In order to retain flexibility, the welder can regain control at any time by disconnecting the welding torch of the Cobot to perform manual operations (pointing, retouching, finishing, etc.). We understand transportation is the backbone of many countries and is based on the ability to maintain and operate an efficient and economically viable railway system. The question for railway networks now is how to meet expectations in construction and maintenance and reduce costs? The answer is easy-use integrated technology like the Flex e.bot. With this Cobot solution it is no longer about complicated machine programming, instead it just takes a few clicks to define the area to be hard faced and the welding technique, direction and inclination. Saves time and time is money.

Welding Alloys solutions are designed and developed to address specific customer needs, based on data obtained from the industry for over 50 years.
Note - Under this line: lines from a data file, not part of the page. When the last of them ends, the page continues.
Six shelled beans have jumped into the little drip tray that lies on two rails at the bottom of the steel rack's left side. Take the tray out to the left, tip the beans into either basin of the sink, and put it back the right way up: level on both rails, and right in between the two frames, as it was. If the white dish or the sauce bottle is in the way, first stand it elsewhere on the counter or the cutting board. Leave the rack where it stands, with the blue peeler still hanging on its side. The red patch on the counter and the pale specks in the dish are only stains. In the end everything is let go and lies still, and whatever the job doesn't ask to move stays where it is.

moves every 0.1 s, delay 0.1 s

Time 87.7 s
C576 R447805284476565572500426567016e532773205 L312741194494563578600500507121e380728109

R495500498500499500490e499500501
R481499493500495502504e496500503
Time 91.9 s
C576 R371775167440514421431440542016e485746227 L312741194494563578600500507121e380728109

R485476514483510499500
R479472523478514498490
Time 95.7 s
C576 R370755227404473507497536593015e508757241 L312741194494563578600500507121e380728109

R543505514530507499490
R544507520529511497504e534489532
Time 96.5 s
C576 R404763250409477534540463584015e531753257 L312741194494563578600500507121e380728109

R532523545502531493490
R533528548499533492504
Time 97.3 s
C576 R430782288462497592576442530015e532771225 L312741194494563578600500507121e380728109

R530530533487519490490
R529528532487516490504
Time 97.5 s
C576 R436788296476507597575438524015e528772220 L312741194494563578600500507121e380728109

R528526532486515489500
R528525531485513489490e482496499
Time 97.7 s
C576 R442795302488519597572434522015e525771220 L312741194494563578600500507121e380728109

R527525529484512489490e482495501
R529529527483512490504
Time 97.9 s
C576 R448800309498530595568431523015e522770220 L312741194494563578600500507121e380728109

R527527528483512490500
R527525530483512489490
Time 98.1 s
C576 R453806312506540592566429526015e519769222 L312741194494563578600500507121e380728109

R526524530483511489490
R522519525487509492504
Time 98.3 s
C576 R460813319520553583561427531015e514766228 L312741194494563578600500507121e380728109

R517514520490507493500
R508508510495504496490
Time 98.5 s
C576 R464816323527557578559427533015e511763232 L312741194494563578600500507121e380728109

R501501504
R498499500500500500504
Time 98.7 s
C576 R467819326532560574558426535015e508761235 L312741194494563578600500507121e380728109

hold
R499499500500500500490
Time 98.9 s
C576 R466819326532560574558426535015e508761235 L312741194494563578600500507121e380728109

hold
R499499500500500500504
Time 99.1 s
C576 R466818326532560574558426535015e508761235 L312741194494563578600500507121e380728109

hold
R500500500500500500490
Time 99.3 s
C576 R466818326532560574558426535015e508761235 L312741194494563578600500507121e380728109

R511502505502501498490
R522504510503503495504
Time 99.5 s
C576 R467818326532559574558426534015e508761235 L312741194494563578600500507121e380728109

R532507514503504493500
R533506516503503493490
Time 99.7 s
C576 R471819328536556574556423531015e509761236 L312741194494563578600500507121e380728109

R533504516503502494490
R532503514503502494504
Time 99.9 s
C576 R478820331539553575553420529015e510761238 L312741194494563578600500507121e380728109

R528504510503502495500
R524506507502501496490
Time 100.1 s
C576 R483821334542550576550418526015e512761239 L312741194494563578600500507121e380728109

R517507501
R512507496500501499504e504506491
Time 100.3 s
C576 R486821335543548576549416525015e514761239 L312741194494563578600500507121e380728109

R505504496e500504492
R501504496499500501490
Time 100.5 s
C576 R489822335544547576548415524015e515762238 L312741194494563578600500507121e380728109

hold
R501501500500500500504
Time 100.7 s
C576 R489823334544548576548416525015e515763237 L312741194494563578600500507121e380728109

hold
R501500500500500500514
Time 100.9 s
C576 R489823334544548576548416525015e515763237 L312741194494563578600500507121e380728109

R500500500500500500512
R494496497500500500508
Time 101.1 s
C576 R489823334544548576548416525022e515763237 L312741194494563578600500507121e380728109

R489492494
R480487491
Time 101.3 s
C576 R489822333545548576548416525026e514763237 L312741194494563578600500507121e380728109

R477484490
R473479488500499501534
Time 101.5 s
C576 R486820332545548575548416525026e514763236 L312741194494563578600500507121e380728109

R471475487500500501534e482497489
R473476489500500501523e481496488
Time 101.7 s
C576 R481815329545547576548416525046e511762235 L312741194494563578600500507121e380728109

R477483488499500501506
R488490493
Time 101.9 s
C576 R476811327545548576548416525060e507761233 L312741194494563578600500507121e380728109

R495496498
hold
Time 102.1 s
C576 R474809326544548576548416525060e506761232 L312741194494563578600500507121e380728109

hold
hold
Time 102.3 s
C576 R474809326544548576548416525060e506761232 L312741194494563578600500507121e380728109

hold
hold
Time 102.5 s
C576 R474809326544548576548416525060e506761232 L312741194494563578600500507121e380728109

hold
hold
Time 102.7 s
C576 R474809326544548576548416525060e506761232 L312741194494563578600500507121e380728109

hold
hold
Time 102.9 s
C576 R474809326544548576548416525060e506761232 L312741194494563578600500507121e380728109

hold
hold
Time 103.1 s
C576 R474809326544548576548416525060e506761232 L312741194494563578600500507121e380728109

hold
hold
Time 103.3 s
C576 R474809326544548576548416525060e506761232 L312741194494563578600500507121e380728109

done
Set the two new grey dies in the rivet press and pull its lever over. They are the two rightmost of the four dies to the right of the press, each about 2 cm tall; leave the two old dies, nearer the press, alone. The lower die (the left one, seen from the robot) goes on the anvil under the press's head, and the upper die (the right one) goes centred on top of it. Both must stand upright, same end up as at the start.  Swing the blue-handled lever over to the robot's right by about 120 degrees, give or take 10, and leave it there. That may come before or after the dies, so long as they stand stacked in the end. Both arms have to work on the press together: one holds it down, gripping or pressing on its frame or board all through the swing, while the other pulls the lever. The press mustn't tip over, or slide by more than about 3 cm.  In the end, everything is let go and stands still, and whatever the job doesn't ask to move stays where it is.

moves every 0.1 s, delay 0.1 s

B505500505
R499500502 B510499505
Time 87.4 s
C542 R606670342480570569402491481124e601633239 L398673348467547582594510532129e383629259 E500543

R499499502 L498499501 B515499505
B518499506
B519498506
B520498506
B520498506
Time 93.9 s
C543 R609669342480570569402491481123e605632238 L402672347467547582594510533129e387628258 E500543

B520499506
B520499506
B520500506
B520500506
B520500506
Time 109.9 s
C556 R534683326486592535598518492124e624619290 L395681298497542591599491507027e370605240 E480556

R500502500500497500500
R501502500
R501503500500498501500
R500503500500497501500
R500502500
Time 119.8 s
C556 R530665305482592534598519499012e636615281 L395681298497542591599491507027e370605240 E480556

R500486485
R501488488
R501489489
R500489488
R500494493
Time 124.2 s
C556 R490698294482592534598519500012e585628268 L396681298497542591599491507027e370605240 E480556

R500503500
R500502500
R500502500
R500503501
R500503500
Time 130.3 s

Knowledge, experience, equipment, and an extensive range of welding consumables offers the flexibility to repair tracks and crossings, resulting in significantly increased lifespan of these components with substantial overall cost savings.

Welding Alloys offers economical solutions to wear problems caused by skidding, metal smearing, braking, wheel spin and impact, material deformation, cornering, and general abrasion. Then there is the Cobot cost-saving solution, Flex e.bot, future tech available today.

Technology such as the Cobot certainly creates a better work environment and, as such, can be a factor in encouraging young people to realise welding is no longer the low-paid dirty job of old. But innovation alone will not attract young people in the numbers needed by industry. There is an ever growing shortage of welders and industry itself needs to take the lead in recruitment through apprenticeships and supporting training centres and being proactive at school career events. Technologies like the Cobot can only support these efforts, in my opinion.

Cobot technology is a leap-forward in response to customer demand for more productive equipment, better safety for the welder, and for more precision and greater reliability.

Artificial Intelligence in itself will not attract young people to welding. It is a combination of access to apprenticeships and training and promoting the fact new technologies mean it’s clean, safe and a wellpaid career. In my opinion industry has been recklessly complacent for decades and we need to reach out to our youth proactively to be able to meet the growing demand for welders. Welding is no longer the low paid dirty job many people imagine. That is the real message we need to get across to young people today.

The current new technologies are developed in response to customer demand for greater safety, lower costs and to speed up production. Automation and increasingly AI is the accepted way to do this. A true disrupter is revolutionary, an approach or technology that sweeps aside accepted practices or equipment. Think along the lines the lines of the scribe versus the typewriter versus the personal computer versus the laptop versus the cell phone. Each one is a real disrupter and changed the way the world works today. These weren’t progressions, they were revolutionary, true disrupters.